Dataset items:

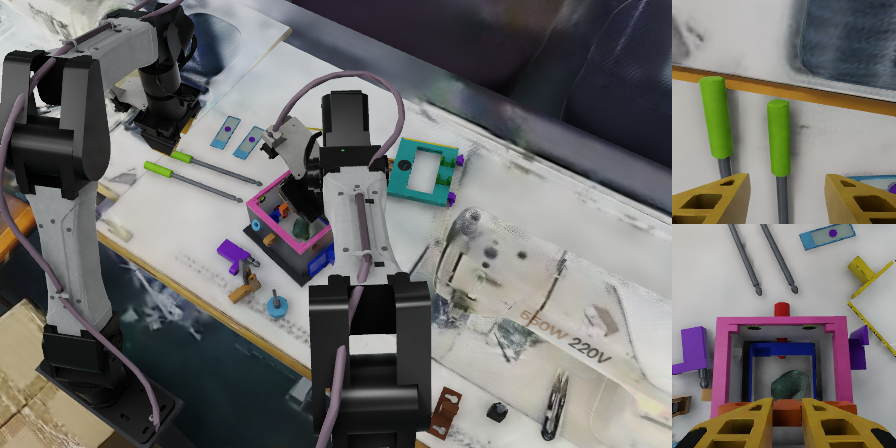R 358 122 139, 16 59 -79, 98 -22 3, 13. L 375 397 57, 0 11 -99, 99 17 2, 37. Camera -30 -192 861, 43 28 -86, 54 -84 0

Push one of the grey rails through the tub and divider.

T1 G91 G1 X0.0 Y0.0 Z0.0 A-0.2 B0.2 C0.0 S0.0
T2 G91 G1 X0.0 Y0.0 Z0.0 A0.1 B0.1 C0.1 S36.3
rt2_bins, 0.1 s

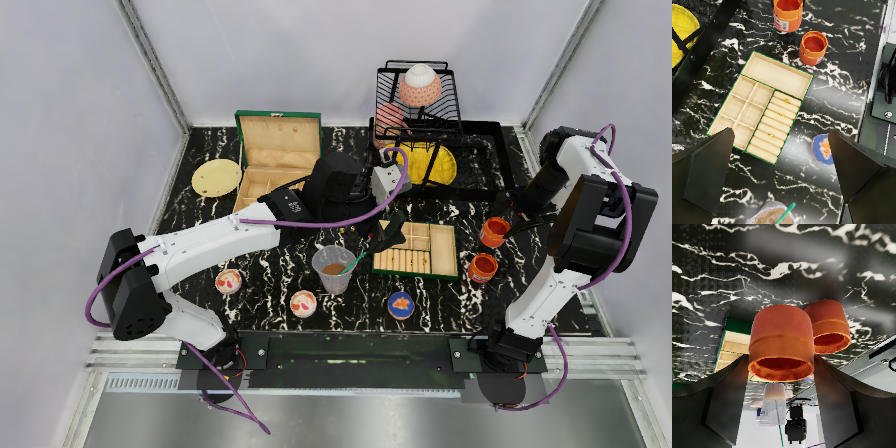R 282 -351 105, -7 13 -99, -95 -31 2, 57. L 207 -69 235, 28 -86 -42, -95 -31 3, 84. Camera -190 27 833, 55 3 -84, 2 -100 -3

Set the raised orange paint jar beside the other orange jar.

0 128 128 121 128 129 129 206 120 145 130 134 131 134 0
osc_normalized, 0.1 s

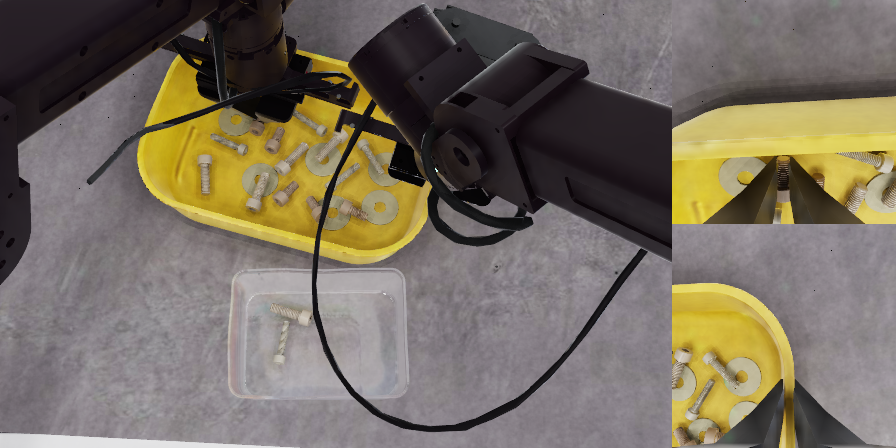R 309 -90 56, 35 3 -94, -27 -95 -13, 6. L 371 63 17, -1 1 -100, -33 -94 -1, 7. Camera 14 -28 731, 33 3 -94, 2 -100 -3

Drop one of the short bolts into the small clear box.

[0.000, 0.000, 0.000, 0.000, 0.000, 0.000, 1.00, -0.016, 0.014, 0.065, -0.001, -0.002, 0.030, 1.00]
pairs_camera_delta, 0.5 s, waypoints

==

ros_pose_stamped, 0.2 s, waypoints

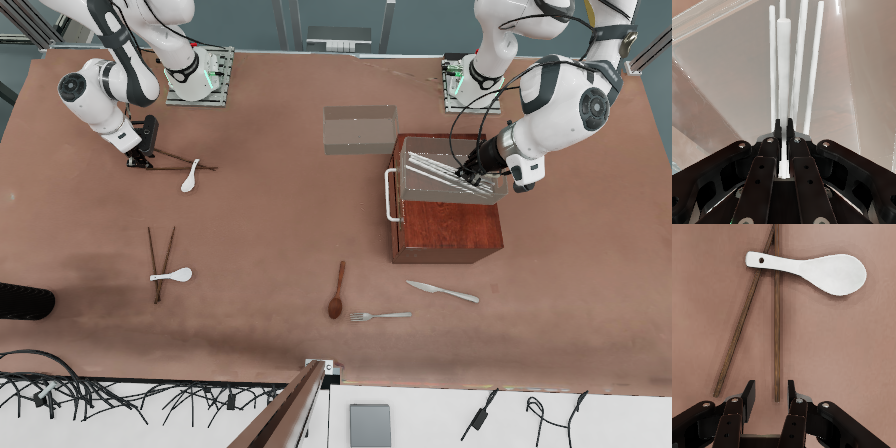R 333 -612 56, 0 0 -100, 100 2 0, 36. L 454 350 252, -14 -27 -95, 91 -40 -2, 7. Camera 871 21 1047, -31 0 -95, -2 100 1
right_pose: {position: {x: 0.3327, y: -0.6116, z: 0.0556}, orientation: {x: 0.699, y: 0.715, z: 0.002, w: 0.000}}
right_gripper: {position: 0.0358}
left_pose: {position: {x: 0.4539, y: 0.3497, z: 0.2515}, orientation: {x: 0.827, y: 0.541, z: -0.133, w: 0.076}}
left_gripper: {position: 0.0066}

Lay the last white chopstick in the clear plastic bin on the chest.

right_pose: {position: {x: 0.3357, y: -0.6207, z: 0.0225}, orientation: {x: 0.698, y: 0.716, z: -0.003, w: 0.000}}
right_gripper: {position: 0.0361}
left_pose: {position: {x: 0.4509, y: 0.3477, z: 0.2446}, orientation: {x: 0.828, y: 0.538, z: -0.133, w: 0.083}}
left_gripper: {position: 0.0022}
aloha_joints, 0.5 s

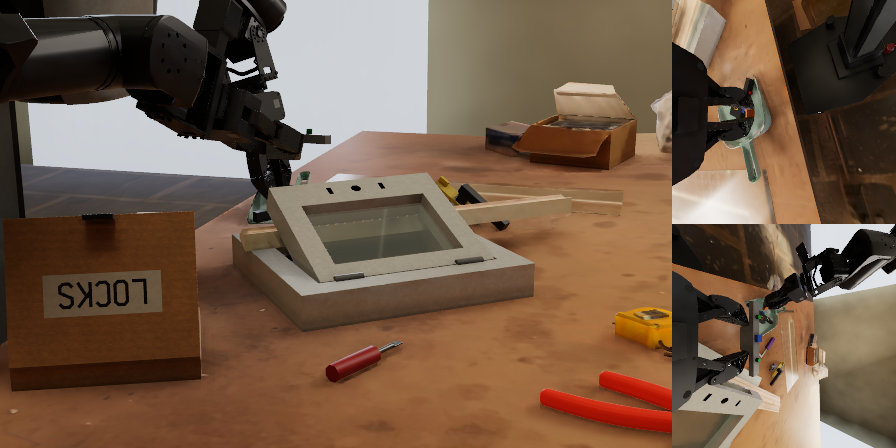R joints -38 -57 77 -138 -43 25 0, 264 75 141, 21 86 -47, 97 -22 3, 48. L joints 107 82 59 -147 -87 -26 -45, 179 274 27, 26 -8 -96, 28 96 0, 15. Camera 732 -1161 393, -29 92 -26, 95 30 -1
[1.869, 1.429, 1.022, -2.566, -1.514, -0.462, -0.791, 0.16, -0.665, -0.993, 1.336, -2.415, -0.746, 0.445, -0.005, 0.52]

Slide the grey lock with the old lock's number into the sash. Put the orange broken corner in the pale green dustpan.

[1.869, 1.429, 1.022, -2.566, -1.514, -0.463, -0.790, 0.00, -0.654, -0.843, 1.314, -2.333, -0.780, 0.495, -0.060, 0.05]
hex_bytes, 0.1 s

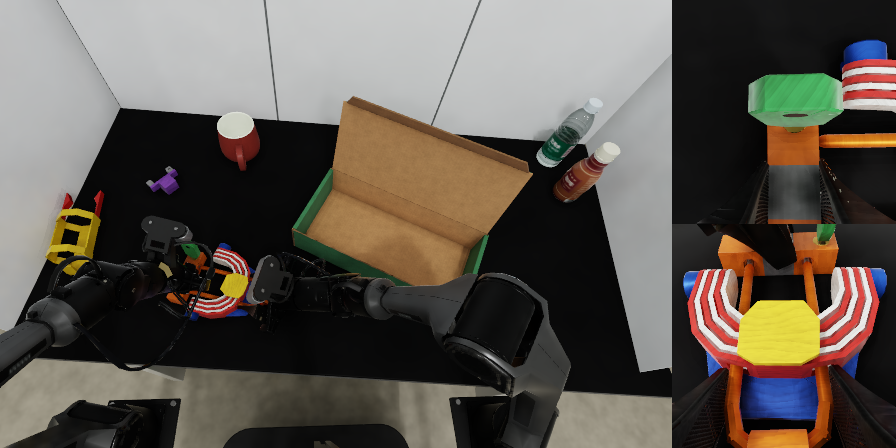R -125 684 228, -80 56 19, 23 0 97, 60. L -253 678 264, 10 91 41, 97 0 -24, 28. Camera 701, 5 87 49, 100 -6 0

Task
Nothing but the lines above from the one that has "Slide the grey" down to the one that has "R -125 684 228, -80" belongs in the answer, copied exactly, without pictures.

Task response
Slide the grey lock with the old lock's number into the sash. Put the orange broken corner in the pale green dustpan.

[1.869, 1.429, 1.022, -2.566, -1.514, -0.463, -0.790, 0.00, -0.654, -0.843, 1.314, -2.333, -0.780, 0.495, -0.060, 0.05]
hex_bytes, 0.1 s

R -125 684 228, -80 56 19, 23 0 97, 60. L -253 678 264, 10 91 41, 97 0 -24, 28. Camera 701, 5 87 49, 100 -6 0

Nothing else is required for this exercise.